Meta has officially released SAM Audio, a new AI model capable of isolating sounds from mixed audio using text, visual, or time-span prompts, and the tool is now available through the Segment Anything Playground, where users can try it with sample media or upload their own, while the model can also be downloaded for custom implementations, making it accessible for creative and technical applications across multiple industries starting today.
SAM Audio Supports Flexible Prompts for Accurate Sound Editing
Meta confirmed SAM Audio is the first unified model designed to perform sound segmentation using three prompt types: text, visuals, and time spans, making the editing process easier and more accurate for users working with real-world audio recordings. The model supports tasks such as removing unwanted background sounds, isolating specific instruments, or extracting dialogue with minimal effort, all while mimicking the natural way people perceive sound.

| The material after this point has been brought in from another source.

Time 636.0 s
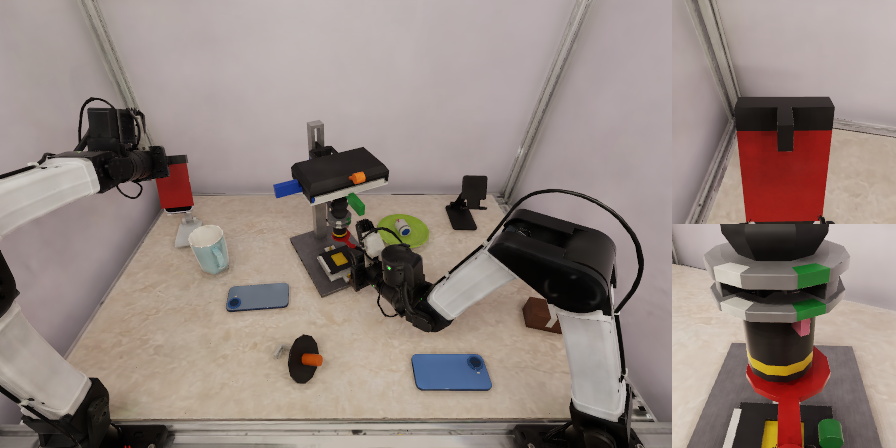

It processes various types of complex audio with precision, offering support for media professionals, hobbyists, and researchers. Meta described the system as intuitive and accessible, saying, “This unified approach reflects how people naturally engage with sound.” Users can interact with SAM Audio in Meta’s newly launched Segment Anything Playground, where audio and video samples are available, or upload personal files for instant testing.
The model performs audio separation efficiently, allowing users to perform professional-level editing with simple instructions, such as filtering out traffic noise from a video shot outdoors or separating vocals from a band performance. SAM Audio allows users to achieve these results without requiring technical expertise or separate tools, thanks to its multi-modal input system. Meta emphasized that SAM Audio simplifies editing while supporting a wide range of use cases within a single framework.
Creative, Technical, and Scientific Use Cases Enabled
SAM Audio brings support for content creators in music, film, podcasting, and television, while also offering value in scientific research and accessibility development. The model allows users to focus on their creative vision instead of navigating fragmented audio tools, and it supports natural workflows for editing and analysis.
Meta is already using SAM Audio internally to develop the next generation of AI-powered media tools. The company designed it to handle complex, real-world scenarios, such as isolating bird sounds in nature recordings or removing ambient distractions from speech. The model is now downloadable, making it easier for developers and researchers to integrate it into existing pipelines or offline environments.
It does not rely on studio-quality audio to work and delivers results on mixed, noisy recordings typical of field or real-world use. According to Meta, the goal is to make sound editing simpler, faster, and more aligned with how people hear and describe sound in daily life. SAM Audio is live on Meta’s Segment Anything Playground for exploration and full-featured use.